GOALS OF THE TREATMENT: Treatment for morbid obesity is to reduce the excess body weight with maximum safety and minimum side effects. The treatment is directed at decreasing the energy intake and increasing the energy output. The treatment protocol for treating obesity is as follows:

Lifestyle modification:

Diet & exercise with BMI more than 23

Drugs when BMI > 23 and when lifestyle changes fail

Surgery when BMI is > 32.5 with co-morbidities and 37.5 without co-morbidities

DIET: Dietary restrictions follow a pattern of altering the quality and decreasing the quantity of intake. Lowering carbohydrate or fat content of the diet, along with a decrease in the size of each meal results in weight loss. A majority of patients regain weight if they fall off the diet. This is called the Yo-yo effect.

EXERCISE: Exercise works by increasing energy output. But, no amount of exercise, however strenuous and prolonged can induce weight loss. Exercise tones the body and augments the weight loss.

DRUGS: Certain drugs like Sibutramine, Orlistat, Phentermine, Bupropion, Metformin, etc cause loss of appetite. However, they may have side effects such as nausea, bloating, oily stools, flatulence, etc. Drugs, however, induce a weight loss of only about 10 percent and may not help patients requiring a large amount of weight loss.

SURGERY: Bariatric surgery is not a cosmetic but lifesaving surgery.

 BARIATRIC SURGERY

Has evolved over the decades and today it offers the most effective means of prophylaxis. It provides the framework wherein the patient is able to easily follow dietary restrictions required for inducing and maintaining weight loss.

It is broadly categorized as surgery of restriction eg. Banding and sleeve gastrectomy and restrictive combined with malabsorption i.e. intestinal bypass or the combination of the two procedures. All surgeries are done laparoscopically.

GASTRIC BANDING: This is a procedure in which a band is placed in the upper stomach dividing it into two parts, creating a small pouch which is connected to the rest of the stomach. The section above the band acts like the stomach that fills quickly. As this section fills, signals are sent to the satiety centre in the brain causing you to feel satisfied over several hours.

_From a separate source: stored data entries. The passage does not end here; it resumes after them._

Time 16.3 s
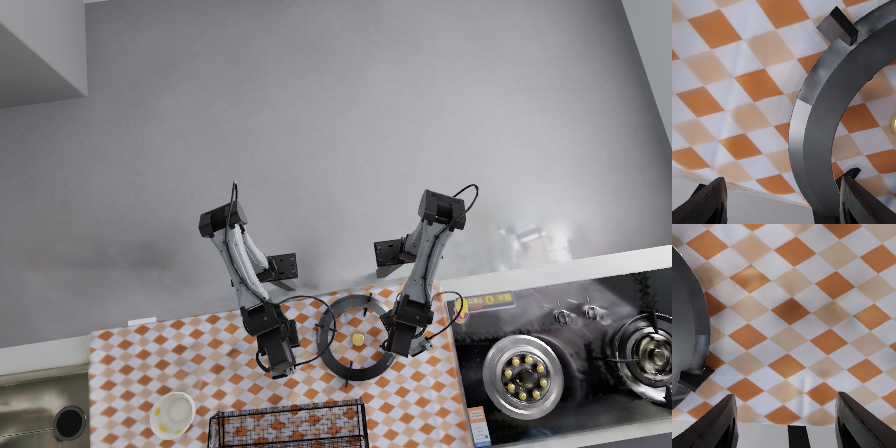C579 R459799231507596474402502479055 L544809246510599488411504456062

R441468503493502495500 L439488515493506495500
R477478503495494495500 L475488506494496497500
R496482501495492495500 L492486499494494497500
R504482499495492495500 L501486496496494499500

GASTRIC BYPASS: This procedure is both restrictive and malabsorptive. In this procedure, stapling creates a small stomach pouch (15-20ml) and this forms the restrictive element. The outlet from this newly formed pouch empties directly into the lower portion of the small intestine, bypassing a certain length of the intestine. This forms the malabsorptive element as no absorption of food occurs in this segment of the intestine bypassed. Its other advantages are an improvement in treating diabetes mellitus, blood pressure and metabolic syndrome.

SLEEVE GASTRECTOMY: In this procedure, the stomach is reduced to 25 percent of the original size, by surgical removal of the large portion along a major curve. The surgery permanently reduces the size of the stomach. Few patients may later require a gastric pass or a duodenal switch procedure.